As British oppression grew, so did the unrest among Indians. Bandhu Singh, skilled in guerrilla warfare, became a symbol of defiance. He would ambush British officials passing through the forest, decapitate them, and offer their heads as a tribute at the feet of Tarkulaha Devi, his favored deity. He shook the very foundations of British rule, and is said to have killed the then British collector, even sitting on his chair afterward. This ritual symbolized his fight against colonial tyranny and was fueled by a profound sense of patriotism.

Initially, the British authorities were unaware of the exact cause behind their soldiers’ disappearances in the forest. However, it soon became clear that Bandhu Singh was behind these acts of rebellion. Despite exhaustive searches, the British struggled to capture him due to his mastery of guerrilla tactics.

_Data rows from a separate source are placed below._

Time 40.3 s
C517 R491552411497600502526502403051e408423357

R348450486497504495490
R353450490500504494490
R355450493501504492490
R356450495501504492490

His fierce demeanour alarmed the British, prompting them to dispatch forces from Banaras. The British set up their camp near Dumri village, but upon learning this, the local villagers raided and seized their weapons and ammunition. Enraged by this, the British set Dumri Khas village on fire, forcing the villagers to flee. Eventually, Surat Singh’s (Father of Sundar Singh Majithia) betrayal led to Singh’s arrest. In exchange Surat was awarded a pension of ₹4,800 per annum, and awarded a jagir in the Dumri Riyasath, Gorakhpur by the british government.

==Execution==

Bandhu Singh was sentenced to death by public hanging. The execution took place on August 12, 1858, at Ali Nagar Square in Gorakhpur. According to local lore, the British failed to hang him successfully six times. Bandhu Singh then invoked Tarkulha Devi in meditation and vowed for her blessing to face his fate. On the seventh attempt, the execution was successful, an act believed to have been sanctioned by the goddess herself.

==Memorials==

Over time, after independence, the memory of the martyr Bandhu Singh began to fade. However, his direct descendant, Senior Leader Late Shri Vinay Kumar Singh “Binnu”, established a committee Shaheed Bandhu Singh Smarak Samiti to ensure that his name was recorded in history. After Vinay Kumar Singh’s death, his younger brother, Shri Ajay Kumar Singh “Tappu”, continues the work of keeping Bandhu Singh’s legacy alive. To honour the sacrifice and valour of Shaheed Bandhu Singh, a memorial stands at the site of his martyrdom and in the grounds of Tarkulaha Devi temple as well (Shaheed Bandhu Singh Smarak). Today, the committee oversees several institutions and landmarks named in Bandhu Singh’s honour, including Shaheed Bandhu Singh PG College, Shaheed Bandhu Singh Girls’ Hostel, Shaheed Bandhu Singh Park, Shaheed Bandhu Singh Stadium, Shaheed Bandhu Singh Kisan Sewa Kendra, and various other facilities that commemorate his sacrifice and keep his memory alive. His story continues to inspire generations, symbolising resistance, bravery, and unwavering devotion to the cause of freedom.